Word's IntelliSense features usually kick in when you type a space, a bracket, or a punctuation mark. Word then looks at what you just wrote, checks it against your AutoCorrect and AutoFormat settings, and changes your text if appropriate. If automatic proofing is enabled, Word also checks the spelling and grammar of your typing - all at the speed of light.
Being a fast, compiled application, Word has all the time it needs to look over your shoulder and watch what you're doing. In a VBA application, however, you don't have that luxury. As far as I can tell, there's no workable method to monitor Word continuously and execute a command or macro when a certain string is typed. But there's another way.
You probably know that you can assign a macro, command, style, AutoText entry, font, or symbol to a shortcut key or key combination of your choice using the Add method of the KeyBindings collection. For example, the following code assigns the Arial font to the [Ctrl][Shift][A] key combination:
KeyBindings.Add KeyCategory:=wdKeyCategoryFont, _
Command:="Arial", KeyCode:= _
BuildKeyCode(wdKeyControl, wdKeyShift, wdKeyA)
This instruction uses the BuildKeyCode method to create a numeric value by adding one, two, or three values, which are categorized in the Object Browser under the wdKey list of constants. Normally, you would use this option with key combinations that involve the [Alt], [Ctrl], and/or [Shift] modifier key, but nothing forbids you from linking a macro with an unmodified key, such as the key that produces the letter "f" or the slash character. For example, the following code assigns the lowercase "f" key to the Intercept_F macro:
KeyBindings.Add KeyCode:=wdKeyF,_
KeyCategory:=wdKeyCategoryMacro, _
Command:="Intercept_F"
Here, wdKeyF (decimal value 70) is one of the wdKey constants that you can look up in the Object Browser. Because the constant values for alphabetical characters in the range a-z and A-Z are always the same, regardless of the keyboard layout, it's safe to use them. Later in this article, you'll find out that, for many other keyboard characters, it's dangerous to rely on wdKey constants, and you'll have to use another way to get the correct key codes.

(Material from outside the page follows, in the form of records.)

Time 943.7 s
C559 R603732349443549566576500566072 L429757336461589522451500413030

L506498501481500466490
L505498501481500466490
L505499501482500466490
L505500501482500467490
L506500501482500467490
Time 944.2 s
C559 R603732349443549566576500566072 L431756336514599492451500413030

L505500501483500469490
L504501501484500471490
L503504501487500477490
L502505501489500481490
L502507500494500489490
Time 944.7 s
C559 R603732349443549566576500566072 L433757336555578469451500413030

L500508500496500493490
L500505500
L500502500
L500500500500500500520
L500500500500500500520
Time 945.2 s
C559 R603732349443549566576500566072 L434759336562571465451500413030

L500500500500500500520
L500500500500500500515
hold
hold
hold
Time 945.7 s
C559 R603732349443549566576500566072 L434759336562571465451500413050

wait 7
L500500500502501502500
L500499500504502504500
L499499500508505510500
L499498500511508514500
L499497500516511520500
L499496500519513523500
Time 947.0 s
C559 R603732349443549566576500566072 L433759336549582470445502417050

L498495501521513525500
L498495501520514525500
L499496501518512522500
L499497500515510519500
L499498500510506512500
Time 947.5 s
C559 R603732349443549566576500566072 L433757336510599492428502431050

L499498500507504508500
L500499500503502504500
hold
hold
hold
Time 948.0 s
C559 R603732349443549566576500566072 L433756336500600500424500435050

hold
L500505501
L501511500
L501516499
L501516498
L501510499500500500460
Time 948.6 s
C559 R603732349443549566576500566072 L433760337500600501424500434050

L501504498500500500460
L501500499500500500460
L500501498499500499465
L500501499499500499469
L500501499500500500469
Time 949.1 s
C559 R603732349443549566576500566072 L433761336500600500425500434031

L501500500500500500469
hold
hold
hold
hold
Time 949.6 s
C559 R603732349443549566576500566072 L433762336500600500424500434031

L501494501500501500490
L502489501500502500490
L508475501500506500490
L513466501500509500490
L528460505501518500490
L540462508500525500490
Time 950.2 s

First Exercise: AutoDegrees
Let's assume you want to automate the formatting of Fahrenheit and Celsius (Centigrade) degrees. You decide that typing the uppercase letter F or C immediately after one or more numeric characters should insert the degrees character (° - ANSI value 176) between the numerals and the F and C characters. So, when you type 125F, Word automatically changes your typing into 125°F, and 90C becomes 90°C. What you need is one macro that's triggered by typing the letter F and another one that runs when you type the letter C. The routine in FIGURE 2 creates these keyboard assignments.
Sub ActivateAutoDegrees()
' Define where the customization is stored.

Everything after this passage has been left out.